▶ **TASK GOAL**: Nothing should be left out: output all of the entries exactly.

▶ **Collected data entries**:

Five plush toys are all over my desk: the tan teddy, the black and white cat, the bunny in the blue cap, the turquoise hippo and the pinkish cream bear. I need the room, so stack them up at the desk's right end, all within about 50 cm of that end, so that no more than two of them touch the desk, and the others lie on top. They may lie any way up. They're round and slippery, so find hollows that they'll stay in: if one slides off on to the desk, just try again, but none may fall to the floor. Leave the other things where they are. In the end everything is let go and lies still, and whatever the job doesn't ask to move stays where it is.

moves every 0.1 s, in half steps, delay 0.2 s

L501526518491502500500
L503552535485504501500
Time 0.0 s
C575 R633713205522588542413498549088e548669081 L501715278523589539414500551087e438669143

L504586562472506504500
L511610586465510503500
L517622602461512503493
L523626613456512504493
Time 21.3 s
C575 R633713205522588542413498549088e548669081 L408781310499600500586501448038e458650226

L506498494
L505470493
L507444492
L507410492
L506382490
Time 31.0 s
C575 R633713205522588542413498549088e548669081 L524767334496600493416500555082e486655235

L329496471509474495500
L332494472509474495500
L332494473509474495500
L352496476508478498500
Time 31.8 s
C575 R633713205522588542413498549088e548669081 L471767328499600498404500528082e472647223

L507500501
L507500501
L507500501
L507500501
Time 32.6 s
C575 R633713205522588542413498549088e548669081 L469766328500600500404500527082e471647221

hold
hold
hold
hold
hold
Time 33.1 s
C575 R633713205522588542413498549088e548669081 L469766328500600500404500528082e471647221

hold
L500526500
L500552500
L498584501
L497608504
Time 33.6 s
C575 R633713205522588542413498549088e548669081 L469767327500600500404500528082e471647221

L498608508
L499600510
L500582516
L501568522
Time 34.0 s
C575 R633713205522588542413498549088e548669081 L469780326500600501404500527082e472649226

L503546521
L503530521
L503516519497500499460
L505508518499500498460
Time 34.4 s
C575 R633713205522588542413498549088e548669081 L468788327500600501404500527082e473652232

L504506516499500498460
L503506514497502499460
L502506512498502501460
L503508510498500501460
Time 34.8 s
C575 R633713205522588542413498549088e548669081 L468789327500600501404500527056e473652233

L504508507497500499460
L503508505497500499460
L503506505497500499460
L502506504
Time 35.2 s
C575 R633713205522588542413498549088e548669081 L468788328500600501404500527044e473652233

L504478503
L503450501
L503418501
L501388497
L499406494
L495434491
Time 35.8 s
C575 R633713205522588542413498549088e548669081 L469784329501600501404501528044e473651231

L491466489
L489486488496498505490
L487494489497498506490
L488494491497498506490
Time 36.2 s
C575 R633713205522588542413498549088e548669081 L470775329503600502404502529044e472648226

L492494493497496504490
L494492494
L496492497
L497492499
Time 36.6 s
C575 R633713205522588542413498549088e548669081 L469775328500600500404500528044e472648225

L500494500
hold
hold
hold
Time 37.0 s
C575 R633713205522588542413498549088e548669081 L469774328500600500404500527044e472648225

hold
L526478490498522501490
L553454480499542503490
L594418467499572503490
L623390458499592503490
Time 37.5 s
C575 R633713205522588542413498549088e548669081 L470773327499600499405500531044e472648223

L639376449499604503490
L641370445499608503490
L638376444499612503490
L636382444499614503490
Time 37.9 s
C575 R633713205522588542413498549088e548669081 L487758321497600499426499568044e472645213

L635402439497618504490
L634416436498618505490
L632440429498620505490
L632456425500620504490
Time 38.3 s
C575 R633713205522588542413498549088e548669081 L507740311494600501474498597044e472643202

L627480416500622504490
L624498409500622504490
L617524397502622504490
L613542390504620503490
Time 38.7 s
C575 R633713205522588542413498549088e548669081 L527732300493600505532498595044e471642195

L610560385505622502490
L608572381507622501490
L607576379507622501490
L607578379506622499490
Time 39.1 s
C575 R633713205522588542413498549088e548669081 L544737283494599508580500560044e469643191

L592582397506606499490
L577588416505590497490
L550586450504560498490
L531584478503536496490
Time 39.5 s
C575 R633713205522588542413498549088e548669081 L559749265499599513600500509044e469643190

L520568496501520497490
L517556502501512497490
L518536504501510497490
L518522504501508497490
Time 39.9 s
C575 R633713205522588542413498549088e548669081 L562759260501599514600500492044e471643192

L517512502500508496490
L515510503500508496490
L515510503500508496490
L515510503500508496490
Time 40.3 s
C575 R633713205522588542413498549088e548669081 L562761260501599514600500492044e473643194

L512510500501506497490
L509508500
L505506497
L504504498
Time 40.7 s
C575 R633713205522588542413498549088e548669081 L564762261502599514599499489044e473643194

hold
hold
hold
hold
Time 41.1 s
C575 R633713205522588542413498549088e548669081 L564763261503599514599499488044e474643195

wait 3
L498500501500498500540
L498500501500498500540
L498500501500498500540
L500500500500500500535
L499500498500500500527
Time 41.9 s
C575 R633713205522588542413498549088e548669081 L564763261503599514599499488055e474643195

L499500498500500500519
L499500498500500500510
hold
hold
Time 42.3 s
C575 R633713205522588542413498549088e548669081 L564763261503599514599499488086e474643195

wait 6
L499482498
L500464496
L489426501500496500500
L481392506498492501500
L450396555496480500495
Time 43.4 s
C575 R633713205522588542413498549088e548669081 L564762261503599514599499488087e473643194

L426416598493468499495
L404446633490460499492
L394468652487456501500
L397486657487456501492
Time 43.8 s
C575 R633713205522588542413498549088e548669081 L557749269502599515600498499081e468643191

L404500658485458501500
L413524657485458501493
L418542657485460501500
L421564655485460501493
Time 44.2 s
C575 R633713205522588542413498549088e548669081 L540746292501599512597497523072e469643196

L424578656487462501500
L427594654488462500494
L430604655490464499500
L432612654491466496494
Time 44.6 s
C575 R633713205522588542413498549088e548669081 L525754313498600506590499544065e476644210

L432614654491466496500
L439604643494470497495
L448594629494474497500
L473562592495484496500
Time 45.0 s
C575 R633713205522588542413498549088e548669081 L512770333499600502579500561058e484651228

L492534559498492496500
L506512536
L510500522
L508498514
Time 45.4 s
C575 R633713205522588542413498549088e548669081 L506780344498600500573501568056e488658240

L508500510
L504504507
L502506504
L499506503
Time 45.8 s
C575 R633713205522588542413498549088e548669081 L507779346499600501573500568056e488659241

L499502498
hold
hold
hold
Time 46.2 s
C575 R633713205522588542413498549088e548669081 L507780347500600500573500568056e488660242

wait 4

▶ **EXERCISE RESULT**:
Five plush toys are all over my desk: the tan teddy, the black and white cat, the bunny in the blue cap, the turquoise hippo and the pinkish cream bear. I need the room, so stack them up at the desk's right end, all within about 50 cm of that end, so that no more than two of them touch the desk, and the others lie on top. They may lie any way up. They're round and slippery, so find hollows that they'll stay in: if one slides off on to the desk, just try again, but none may fall to the floor. Leave the other things where they are. In the end everything is let go and lies still, and whatever the job doesn't ask to move stays where it is.

moves every 0.1 s, in half steps, delay 0.2 s

L501526518491502500500
L503552535485504501500
Time 0.0 s
C575 R633713205522588542413498549088e548669081 L501715278523589539414500551087e438669143

L504586562472506504500
L511610586465510503500
L517622602461512503493
L523626613456512504493
Time 21.3 s
C575 R633713205522588542413498549088e548669081 L408781310499600500586501448038e458650226

L506498494
L505470493
L507444492
L507410492
L506382490
Time 31.0 s
C575 R633713205522588542413498549088e548669081 L524767334496600493416500555082e486655235

L329496471509474495500
L332494472509474495500
L332494473509474495500
L352496476508478498500
Time 31.8 s
C575 R633713205522588542413498549088e548669081 L471767328499600498404500528082e472647223

L507500501
L507500501
L507500501
L507500501
Time 32.6 s
C575 R633713205522588542413498549088e548669081 L469766328500600500404500527082e471647221

hold
hold
hold
hold
hold
Time 33.1 s
C575 R633713205522588542413498549088e548669081 L469766328500600500404500528082e471647221

hold
L500526500
L500552500
L498584501
L497608504
Time 33.6 s
C575 R633713205522588542413498549088e548669081 L469767327500600500404500528082e471647221

L498608508
L499600510
L500582516
L501568522
Time 34.0 s
C575 R633713205522588542413498549088e548669081 L469780326500600501404500527082e472649226

L503546521
L503530521
L503516519497500499460
L505508518499500498460
Time 34.4 s
C575 R633713205522588542413498549088e548669081 L468788327500600501404500527082e473652232

L504506516499500498460
L503506514497502499460
L502506512498502501460
L503508510498500501460
Time 34.8 s
C575 R633713205522588542413498549088e548669081 L468789327500600501404500527056e473652233

L504508507497500499460
L503508505497500499460
L503506505497500499460
L502506504
Time 35.2 s
C575 R633713205522588542413498549088e548669081 L468788328500600501404500527044e473652233

L504478503
L503450501
L503418501
L501388497
L499406494
L495434491
Time 35.8 s
C575 R633713205522588542413498549088e548669081 L469784329501600501404501528044e473651231

L491466489
L489486488496498505490
L487494489497498506490
L488494491497498506490
Time 36.2 s
C575 R633713205522588542413498549088e548669081 L470775329503600502404502529044e472648226

L492494493497496504490
L494492494
L496492497
L497492499
Time 36.6 s
C575 R633713205522588542413498549088e548669081 L469775328500600500404500528044e472648225

L500494500
hold
hold
hold
Time 37.0 s
C575 R633713205522588542413498549088e548669081 L469774328500600500404500527044e472648225

hold
L526478490498522501490
L553454480499542503490
L594418467499572503490
L623390458499592503490
Time 37.5 s
C575 R633713205522588542413498549088e548669081 L470773327499600499405500531044e472648223

L639376449499604503490
L641370445499608503490
L638376444499612503490
L636382444499614503490
Time 37.9 s
C575 R633713205522588542413498549088e548669081 L487758321497600499426499568044e472645213

L635402439497618504490
L634416436498618505490
L632440429498620505490
L632456425500620504490
Time 38.3 s
C575 R633713205522588542413498549088e548669081 L507740311494600501474498597044e472643202

L627480416500622504490
L624498409500622504490
L617524397502622504490
L613542390504620503490
Time 38.7 s
C575 R633713205522588542413498549088e548669081 L527732300493600505532498595044e471642195

L610560385505622502490
L608572381507622501490
L607576379507622501490
L607578379506622499490
Time 39.1 s
C575 R633713205522588542413498549088e548669081 L544737283494599508580500560044e469643191

L592582397506606499490
L577588416505590497490
L550586450504560498490
L531584478503536496490
Time 39.5 s
C575 R633713205522588542413498549088e548669081 L559749265499599513600500509044e469643190

L520568496501520497490
L517556502501512497490
L518536504501510497490
L518522504501508497490
Time 39.9 s
C575 R633713205522588542413498549088e548669081 L562759260501599514600500492044e471643192

L517512502500508496490
L515510503500508496490
L515510503500508496490
L515510503500508496490
Time 40.3 s
C575 R633713205522588542413498549088e548669081 L562761260501599514600500492044e473643194

L512510500501506497490
L509508500
L505506497
L504504498
Time 40.7 s
C575 R633713205522588542413498549088e548669081 L564762261502599514599499489044e473643194

hold
hold
hold
hold
Time 41.1 s
C575 R633713205522588542413498549088e548669081 L564763261503599514599499488044e474643195

wait 3
L498500501500498500540
L498500501500498500540
L498500501500498500540
L500500500500500500535
L499500498500500500527
Time 41.9 s
C575 R633713205522588542413498549088e548669081 L564763261503599514599499488055e474643195

L499500498500500500519
L499500498500500500510
hold
hold
Time 42.3 s
C575 R633713205522588542413498549088e548669081 L564763261503599514599499488086e474643195

wait 6
L499482498
L500464496
L489426501500496500500
L481392506498492501500
L450396555496480500495
Time 43.4 s
C575 R633713205522588542413498549088e548669081 L564762261503599514599499488087e473643194

L426416598493468499495
L404446633490460499492
L394468652487456501500
L397486657487456501492
Time 43.8 s
C575 R633713205522588542413498549088e548669081 L557749269502599515600498499081e468643191

L404500658485458501500
L413524657485458501493
L418542657485460501500
L421564655485460501493
Time 44.2 s
C575 R633713205522588542413498549088e548669081 L540746292501599512597497523072e469643196

L424578656487462501500
L427594654488462500494
L430604655490464499500
L432612654491466496494
Time 44.6 s
C575 R633713205522588542413498549088e548669081 L525754313498600506590499544065e476644210

L432614654491466496500
L439604643494470497495
L448594629494474497500
L473562592495484496500
Time 45.0 s
C575 R633713205522588542413498549088e548669081 L512770333499600502579500561058e484651228

L492534559498492496500
L506512536
L510500522
L508498514
Time 45.4 s
C575 R633713205522588542413498549088e548669081 L506780344498600500573501568056e488658240

L508500510
L504504507
L502506504
L499506503
Time 45.8 s
C575 R633713205522588542413498549088e548669081 L507779346499600501573500568056e488659241

L499502498
hold
hold
hold
Time 46.2 s
C575 R633713205522588542413498549088e548669081 L507780347500600500573500568056e488660242

wait 4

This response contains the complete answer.